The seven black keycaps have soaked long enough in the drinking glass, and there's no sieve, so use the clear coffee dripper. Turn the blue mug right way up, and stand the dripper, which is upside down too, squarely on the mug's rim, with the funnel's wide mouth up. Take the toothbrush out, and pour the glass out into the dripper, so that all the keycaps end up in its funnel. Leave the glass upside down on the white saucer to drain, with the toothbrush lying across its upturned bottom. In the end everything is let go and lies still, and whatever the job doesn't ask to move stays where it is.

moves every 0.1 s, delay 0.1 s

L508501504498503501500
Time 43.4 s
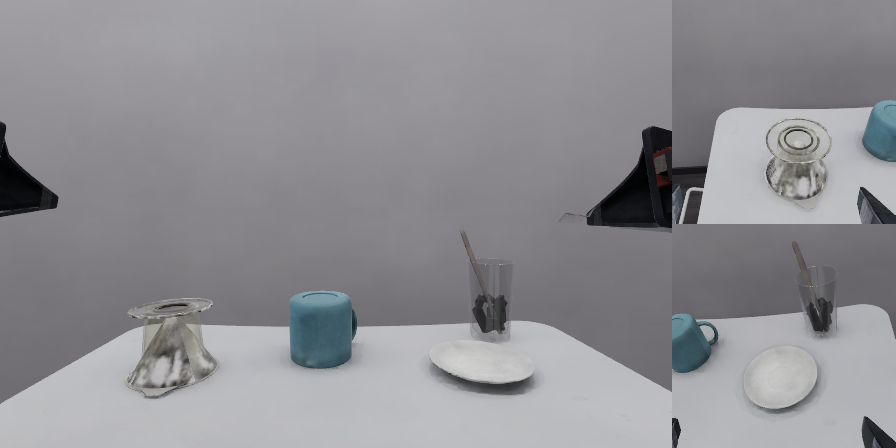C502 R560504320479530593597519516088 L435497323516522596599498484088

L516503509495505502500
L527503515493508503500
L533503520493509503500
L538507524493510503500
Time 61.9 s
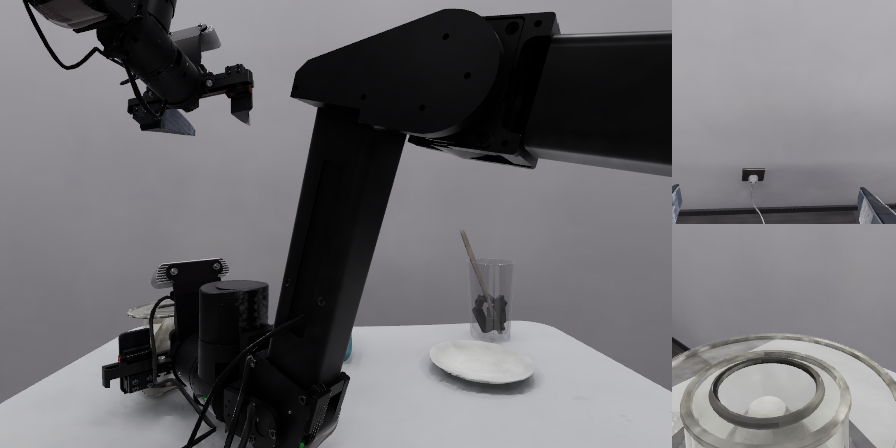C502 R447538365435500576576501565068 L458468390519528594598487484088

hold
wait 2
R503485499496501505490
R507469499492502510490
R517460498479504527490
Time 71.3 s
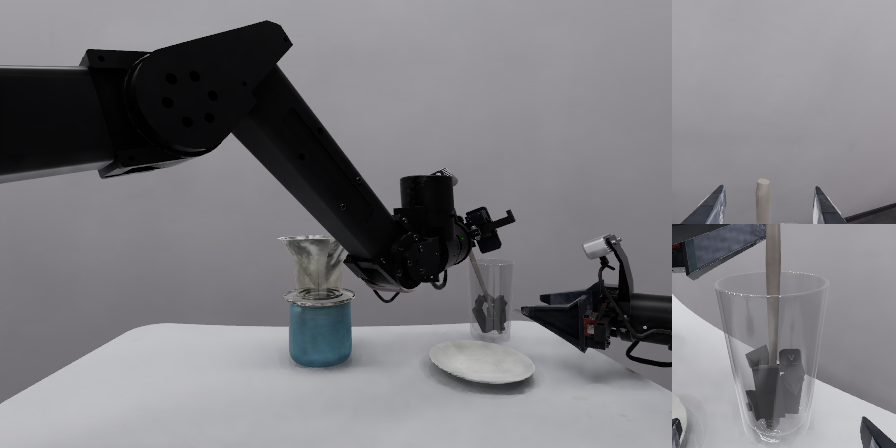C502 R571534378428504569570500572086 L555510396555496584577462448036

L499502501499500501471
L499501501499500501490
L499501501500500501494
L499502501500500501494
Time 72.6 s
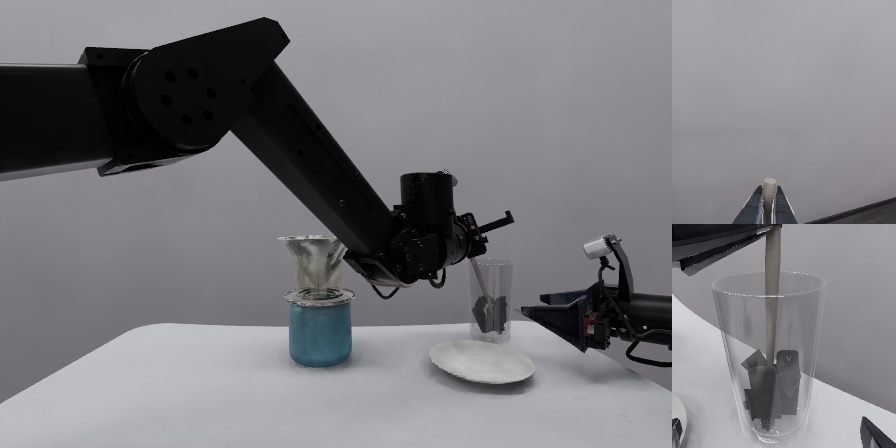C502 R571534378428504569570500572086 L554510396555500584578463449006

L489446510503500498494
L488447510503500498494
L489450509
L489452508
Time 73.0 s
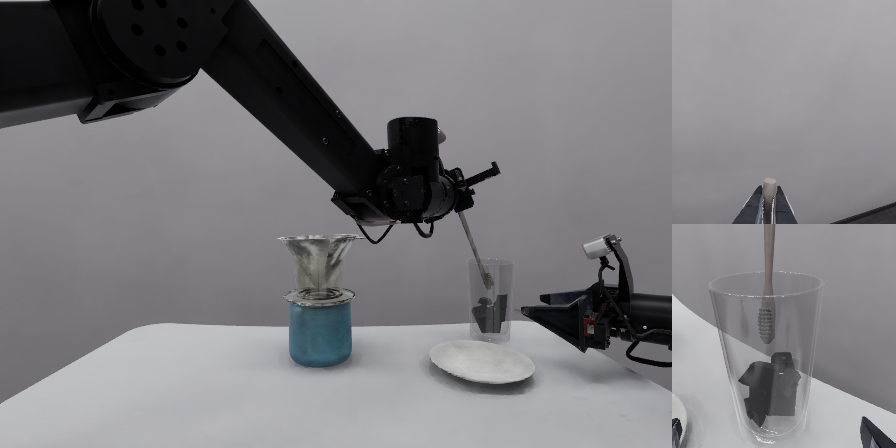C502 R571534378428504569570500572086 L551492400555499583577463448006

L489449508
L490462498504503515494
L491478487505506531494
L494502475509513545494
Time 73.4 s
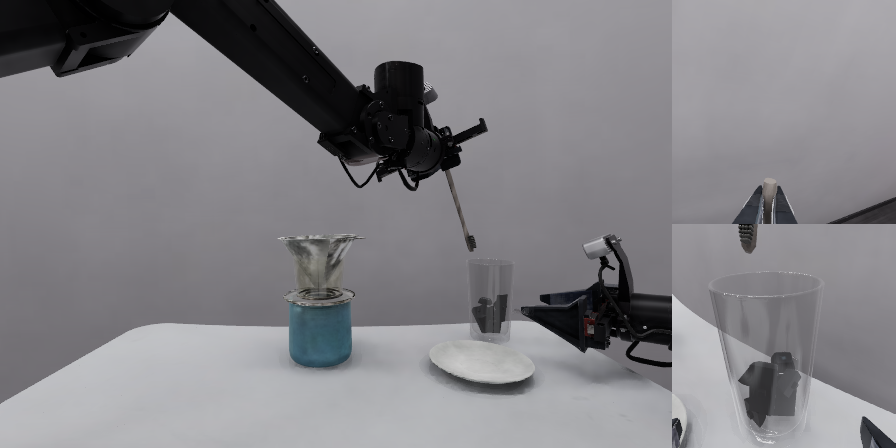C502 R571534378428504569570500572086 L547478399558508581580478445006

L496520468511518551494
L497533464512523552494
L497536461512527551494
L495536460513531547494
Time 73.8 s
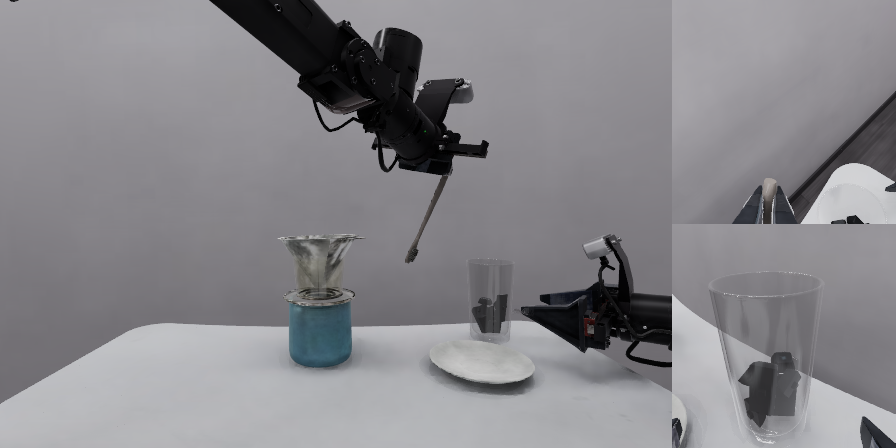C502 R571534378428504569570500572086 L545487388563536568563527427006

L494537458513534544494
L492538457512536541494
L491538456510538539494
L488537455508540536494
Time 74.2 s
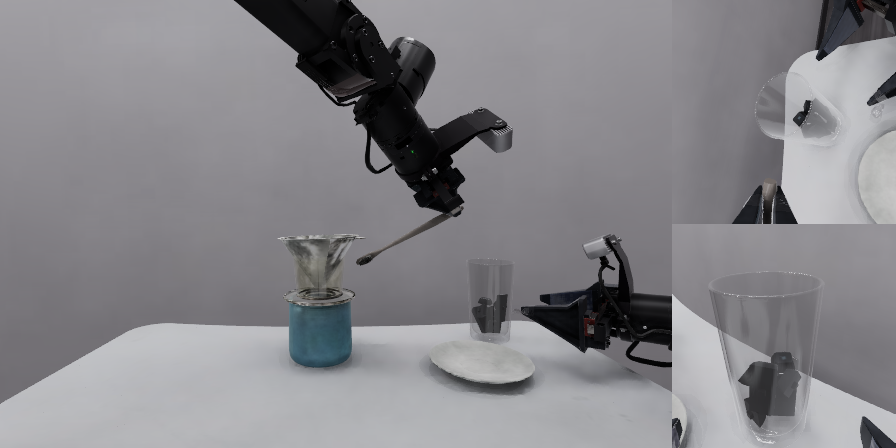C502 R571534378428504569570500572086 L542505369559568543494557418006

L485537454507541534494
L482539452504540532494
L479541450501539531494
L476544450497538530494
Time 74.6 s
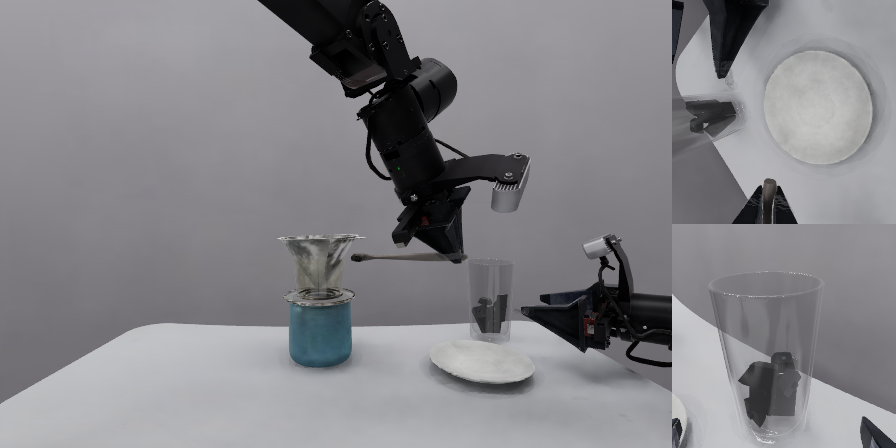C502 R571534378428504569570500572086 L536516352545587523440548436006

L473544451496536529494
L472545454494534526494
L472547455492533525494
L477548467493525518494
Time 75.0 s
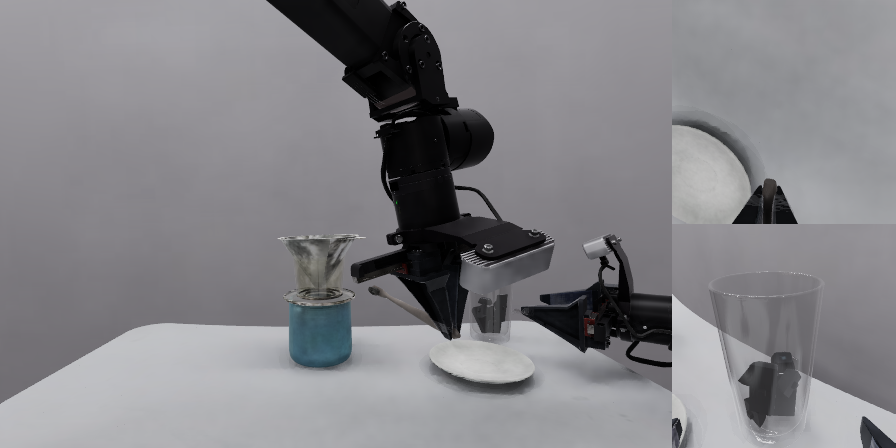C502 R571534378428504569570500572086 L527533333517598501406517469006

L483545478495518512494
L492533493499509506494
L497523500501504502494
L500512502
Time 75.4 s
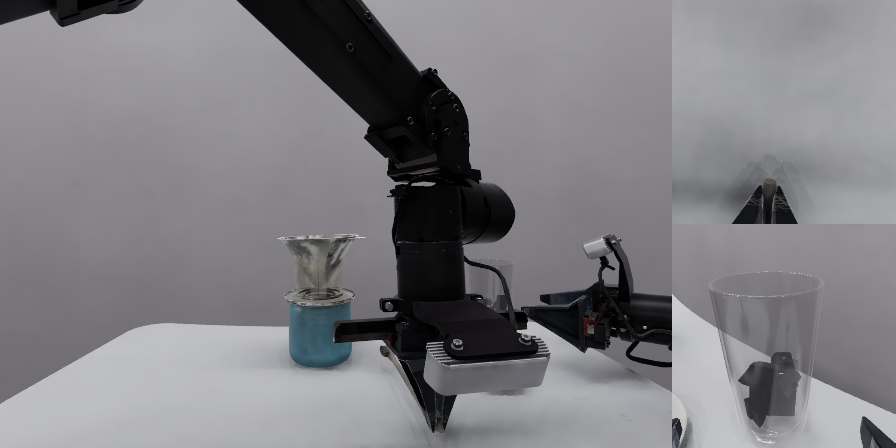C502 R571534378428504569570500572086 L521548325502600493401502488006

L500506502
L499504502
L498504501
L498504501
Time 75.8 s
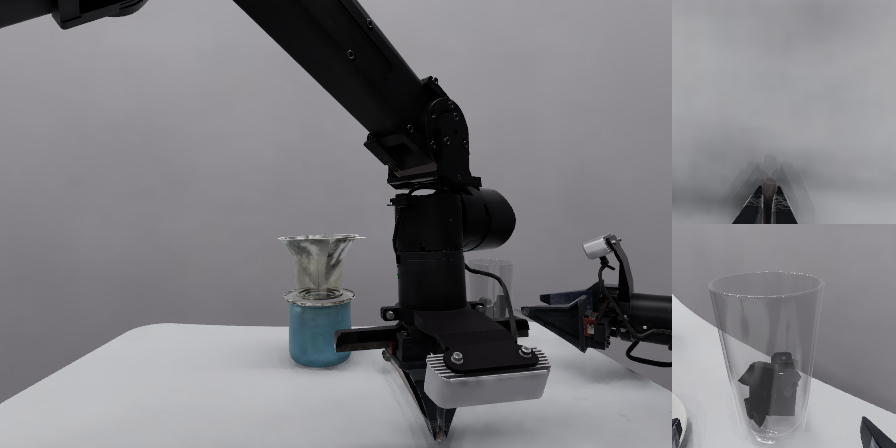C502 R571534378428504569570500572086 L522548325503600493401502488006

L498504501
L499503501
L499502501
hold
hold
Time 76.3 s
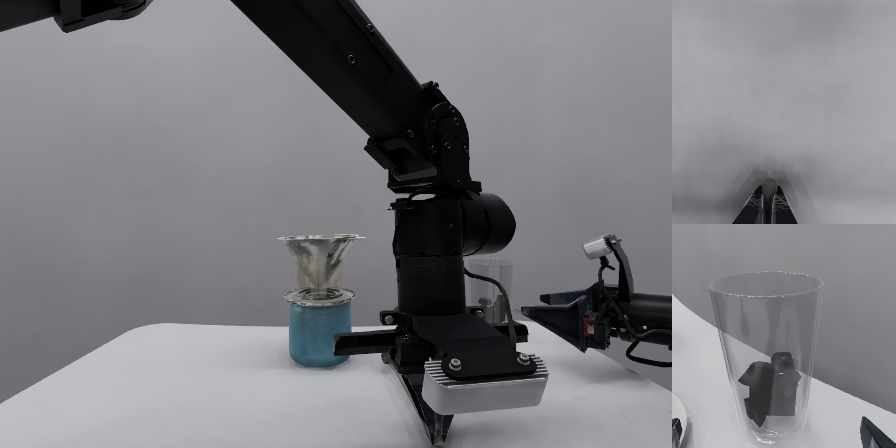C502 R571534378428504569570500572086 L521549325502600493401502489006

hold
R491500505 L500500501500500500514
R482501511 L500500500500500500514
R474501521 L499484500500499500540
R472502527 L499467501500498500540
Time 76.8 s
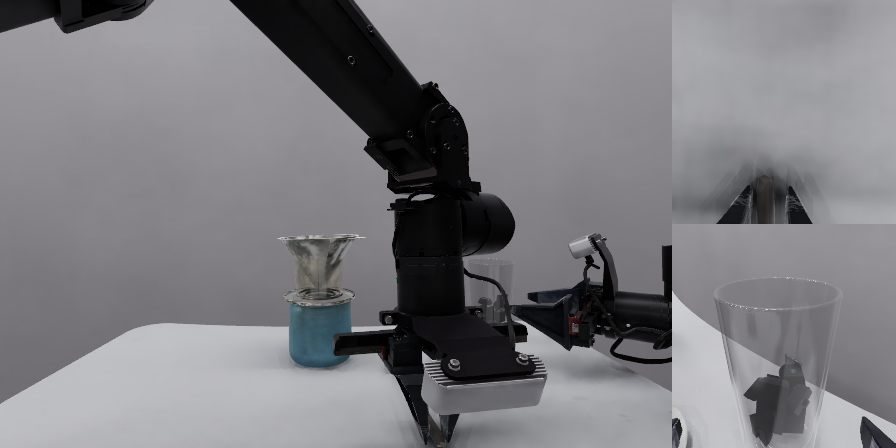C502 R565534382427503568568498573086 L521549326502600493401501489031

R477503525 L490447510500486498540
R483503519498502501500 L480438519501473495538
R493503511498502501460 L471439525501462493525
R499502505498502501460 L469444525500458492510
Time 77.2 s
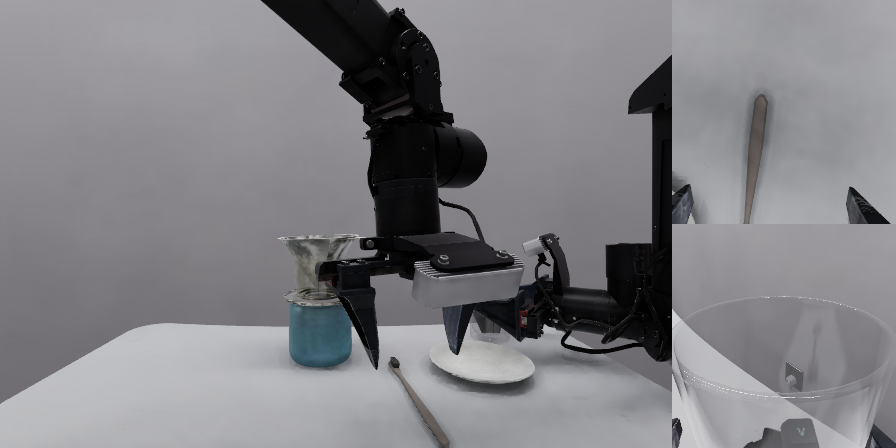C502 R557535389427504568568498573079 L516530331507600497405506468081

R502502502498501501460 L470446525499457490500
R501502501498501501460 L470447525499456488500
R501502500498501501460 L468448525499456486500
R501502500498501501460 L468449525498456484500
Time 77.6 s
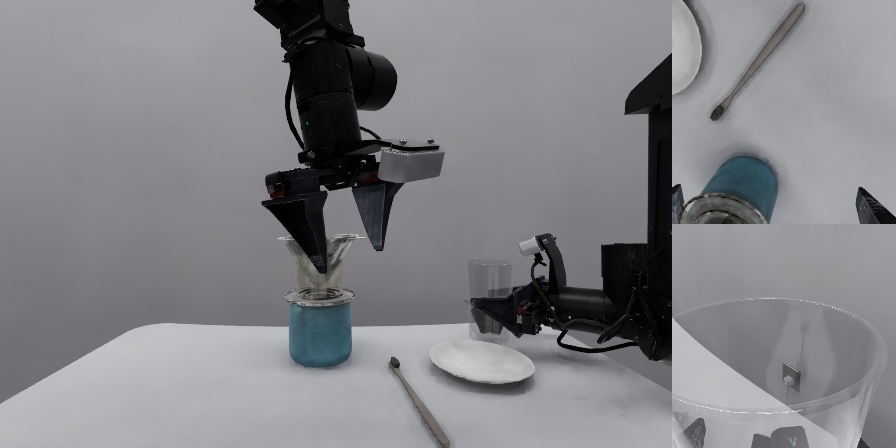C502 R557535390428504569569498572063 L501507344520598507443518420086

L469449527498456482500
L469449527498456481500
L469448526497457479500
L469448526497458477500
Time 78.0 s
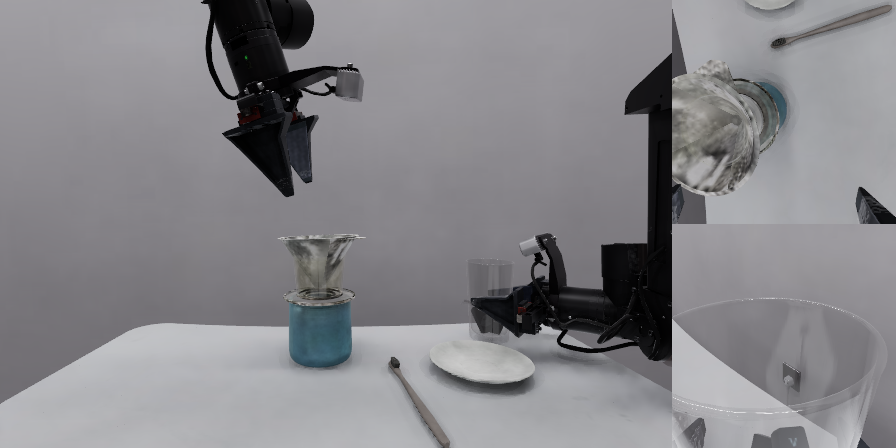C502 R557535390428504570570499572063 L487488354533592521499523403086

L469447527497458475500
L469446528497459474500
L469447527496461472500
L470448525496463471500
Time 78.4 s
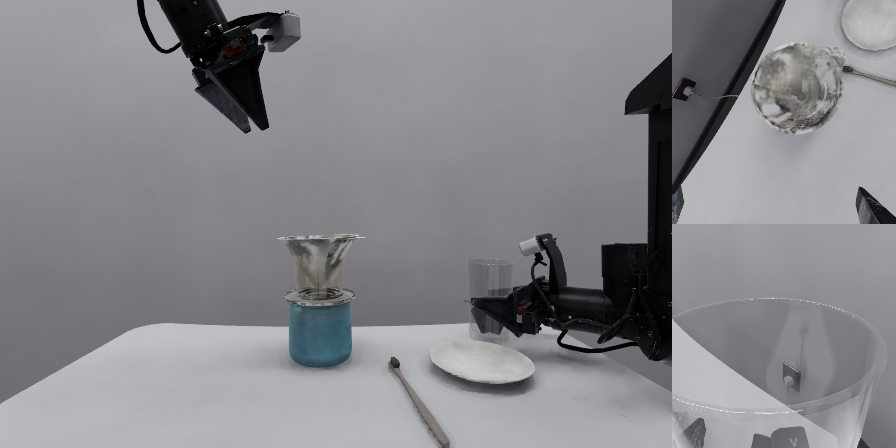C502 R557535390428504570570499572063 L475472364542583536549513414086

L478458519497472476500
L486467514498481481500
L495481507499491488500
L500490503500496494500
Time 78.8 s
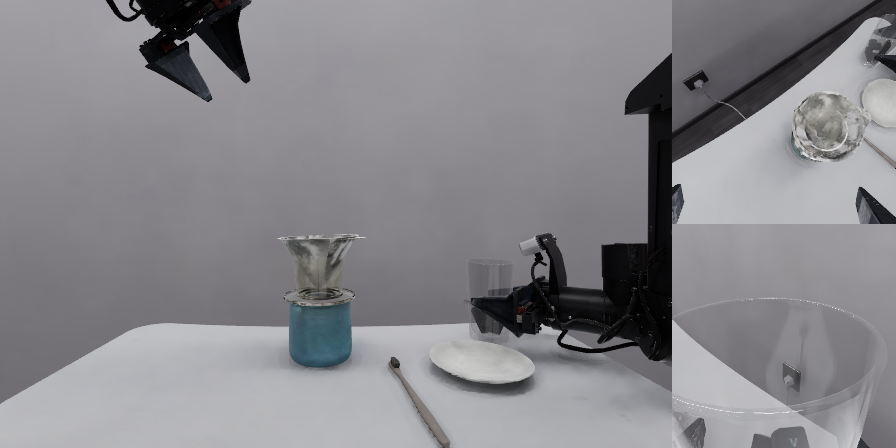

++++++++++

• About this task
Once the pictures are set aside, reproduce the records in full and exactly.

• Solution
The seven black keycaps have soaked long enough in the drinking glass, and there's no sieve, so use the clear coffee dripper. Turn the blue mug right way up, and stand the dripper, which is upside down too, squarely on the mug's rim, with the funnel's wide mouth up. Take the toothbrush out, and pour the glass out into the dripper, so that all the keycaps end up in its funnel. Leave the glass upside down on the white saucer to drain, with the toothbrush lying across its upturned bottom. In the end everything is let go and lies still, and whatever the job doesn't ask to move stays where it is.

moves every 0.1 s, delay 0.1 s

L508501504498503501500
Time 43.4 s
C502 R560504320479530593597519516088 L435497323516522596599498484088

L516503509495505502500
L527503515493508503500
L533503520493509503500
L538507524493510503500
Time 61.9 s
C502 R447538365435500576576501565068 L458468390519528594598487484088

hold
wait 2
R503485499496501505490
R507469499492502510490
R517460498479504527490
Time 71.3 s
C502 R571534378428504569570500572086 L555510396555496584577462448036

L499502501499500501471
L499501501499500501490
L499501501500500501494
L499502501500500501494
Time 72.6 s
C502 R571534378428504569570500572086 L554510396555500584578463449006

L489446510503500498494
L488447510503500498494
L489450509
L489452508
Time 73.0 s
C502 R571534378428504569570500572086 L551492400555499583577463448006

L489449508
L490462498504503515494
L491478487505506531494
L494502475509513545494
Time 73.4 s
C502 R571534378428504569570500572086 L547478399558508581580478445006

L496520468511518551494
L497533464512523552494
L497536461512527551494
L495536460513531547494
Time 73.8 s
C502 R571534378428504569570500572086 L545487388563536568563527427006

L494537458513534544494
L492538457512536541494
L491538456510538539494
L488537455508540536494
Time 74.2 s
C502 R571534378428504569570500572086 L542505369559568543494557418006

L485537454507541534494
L482539452504540532494
L479541450501539531494
L476544450497538530494
Time 74.6 s
C502 R571534378428504569570500572086 L536516352545587523440548436006

L473544451496536529494
L472545454494534526494
L472547455492533525494
L477548467493525518494
Time 75.0 s
C502 R571534378428504569570500572086 L527533333517598501406517469006

L483545478495518512494
L492533493499509506494
L497523500501504502494
L500512502
Time 75.4 s
C502 R571534378428504569570500572086 L521548325502600493401502488006

L500506502
L499504502
L498504501
L498504501
Time 75.8 s
C502 R571534378428504569570500572086 L522548325503600493401502488006

L498504501
L499503501
L499502501
hold
hold
Time 76.3 s
C502 R571534378428504569570500572086 L521549325502600493401502489006

hold
R491500505 L500500501500500500514
R482501511 L500500500500500500514
R474501521 L499484500500499500540
R472502527 L499467501500498500540
Time 76.8 s
C502 R565534382427503568568498573086 L521549326502600493401501489031

R477503525 L490447510500486498540
R483503519498502501500 L480438519501473495538
R493503511498502501460 L471439525501462493525
R499502505498502501460 L469444525500458492510
Time 77.2 s
C502 R557535389427504568568498573079 L516530331507600497405506468081

R502502502498501501460 L470446525499457490500
R501502501498501501460 L470447525499456488500
R501502500498501501460 L468448525499456486500
R501502500498501501460 L468449525498456484500
Time 77.6 s
C502 R557535390428504569569498572063 L501507344520598507443518420086

L469449527498456482500
L469449527498456481500
L469448526497457479500
L469448526497458477500
Time 78.0 s
C502 R557535390428504570570499572063 L487488354533592521499523403086

L469447527497458475500
L469446528497459474500
L469447527496461472500
L470448525496463471500
Time 78.4 s
C502 R557535390428504570570499572063 L475472364542583536549513414086

L478458519497472476500
L486467514498481481500
L495481507499491488500
L500490503500496494500
Time 78.8 s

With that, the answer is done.